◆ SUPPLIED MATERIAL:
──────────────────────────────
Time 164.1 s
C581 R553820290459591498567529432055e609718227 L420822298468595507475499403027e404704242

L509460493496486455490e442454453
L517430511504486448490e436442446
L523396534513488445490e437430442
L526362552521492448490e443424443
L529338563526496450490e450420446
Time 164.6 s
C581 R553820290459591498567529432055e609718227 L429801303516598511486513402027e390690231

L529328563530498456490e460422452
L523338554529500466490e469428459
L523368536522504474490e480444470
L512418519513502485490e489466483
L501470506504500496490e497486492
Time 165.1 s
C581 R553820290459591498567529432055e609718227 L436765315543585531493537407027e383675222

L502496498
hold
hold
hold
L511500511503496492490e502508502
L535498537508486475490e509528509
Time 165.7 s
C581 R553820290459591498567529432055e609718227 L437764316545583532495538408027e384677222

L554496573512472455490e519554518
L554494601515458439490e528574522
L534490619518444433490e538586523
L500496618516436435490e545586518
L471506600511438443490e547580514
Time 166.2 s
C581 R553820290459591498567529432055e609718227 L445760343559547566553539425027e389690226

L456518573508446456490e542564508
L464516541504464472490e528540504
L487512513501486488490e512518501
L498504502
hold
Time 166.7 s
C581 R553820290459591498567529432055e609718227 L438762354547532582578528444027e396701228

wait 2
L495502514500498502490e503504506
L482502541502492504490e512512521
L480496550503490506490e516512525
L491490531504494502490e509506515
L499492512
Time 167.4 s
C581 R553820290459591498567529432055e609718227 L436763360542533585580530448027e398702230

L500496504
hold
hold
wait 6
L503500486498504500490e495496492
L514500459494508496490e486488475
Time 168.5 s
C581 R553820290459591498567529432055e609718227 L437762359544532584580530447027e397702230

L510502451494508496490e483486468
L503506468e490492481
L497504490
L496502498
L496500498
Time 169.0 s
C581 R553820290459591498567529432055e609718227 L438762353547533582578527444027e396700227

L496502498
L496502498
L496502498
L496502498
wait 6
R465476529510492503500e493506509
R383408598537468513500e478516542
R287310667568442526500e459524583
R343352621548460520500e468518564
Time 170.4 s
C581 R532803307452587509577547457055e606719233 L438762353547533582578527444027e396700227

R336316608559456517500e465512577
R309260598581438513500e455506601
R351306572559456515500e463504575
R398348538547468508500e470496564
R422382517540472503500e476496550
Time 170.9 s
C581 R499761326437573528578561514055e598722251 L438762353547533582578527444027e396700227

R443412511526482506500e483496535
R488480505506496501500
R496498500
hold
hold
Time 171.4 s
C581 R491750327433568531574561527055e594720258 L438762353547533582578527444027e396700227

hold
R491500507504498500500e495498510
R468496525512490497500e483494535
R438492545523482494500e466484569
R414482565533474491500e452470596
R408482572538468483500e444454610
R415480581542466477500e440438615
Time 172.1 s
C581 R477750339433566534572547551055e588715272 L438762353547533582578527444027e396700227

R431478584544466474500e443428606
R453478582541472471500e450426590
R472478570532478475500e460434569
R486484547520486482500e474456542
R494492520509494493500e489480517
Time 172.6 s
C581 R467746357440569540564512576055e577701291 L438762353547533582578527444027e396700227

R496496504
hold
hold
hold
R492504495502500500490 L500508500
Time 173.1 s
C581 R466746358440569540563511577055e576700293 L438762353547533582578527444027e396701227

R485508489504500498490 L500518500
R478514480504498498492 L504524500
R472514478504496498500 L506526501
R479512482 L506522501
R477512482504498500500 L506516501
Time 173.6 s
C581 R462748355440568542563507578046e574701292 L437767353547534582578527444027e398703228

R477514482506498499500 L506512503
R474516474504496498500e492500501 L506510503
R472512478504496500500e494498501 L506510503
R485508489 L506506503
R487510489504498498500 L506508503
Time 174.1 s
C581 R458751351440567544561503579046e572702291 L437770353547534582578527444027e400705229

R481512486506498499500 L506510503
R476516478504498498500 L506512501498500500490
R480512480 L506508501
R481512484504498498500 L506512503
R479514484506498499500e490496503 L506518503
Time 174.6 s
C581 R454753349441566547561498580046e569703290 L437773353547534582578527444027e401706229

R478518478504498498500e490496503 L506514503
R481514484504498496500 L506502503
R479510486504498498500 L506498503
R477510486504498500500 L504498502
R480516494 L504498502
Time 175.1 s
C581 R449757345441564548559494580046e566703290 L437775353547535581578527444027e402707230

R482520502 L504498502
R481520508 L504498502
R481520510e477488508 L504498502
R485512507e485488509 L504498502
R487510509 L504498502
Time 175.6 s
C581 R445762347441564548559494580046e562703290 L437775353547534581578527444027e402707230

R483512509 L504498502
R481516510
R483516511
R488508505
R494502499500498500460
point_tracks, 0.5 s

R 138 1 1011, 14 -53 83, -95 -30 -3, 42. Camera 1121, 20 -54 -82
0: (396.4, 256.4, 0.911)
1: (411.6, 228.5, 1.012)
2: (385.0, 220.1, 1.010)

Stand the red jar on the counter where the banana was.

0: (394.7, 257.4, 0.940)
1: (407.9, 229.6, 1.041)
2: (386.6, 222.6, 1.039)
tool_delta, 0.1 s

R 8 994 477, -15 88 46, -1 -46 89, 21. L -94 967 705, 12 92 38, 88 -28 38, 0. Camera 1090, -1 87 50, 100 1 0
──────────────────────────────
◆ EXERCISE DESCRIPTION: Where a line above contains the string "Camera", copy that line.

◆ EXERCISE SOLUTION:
R 138 1 1011, 14 -53 83, -95 -30 -3, 42. Camera 1121, 20 -54 -82
R 8 994 477, -15 88 46, -1 -46 89, 21. L -94 967 705, 12 92 38, 88 -28 38, 0. Camera 1090, -1 87 50, 100 1 0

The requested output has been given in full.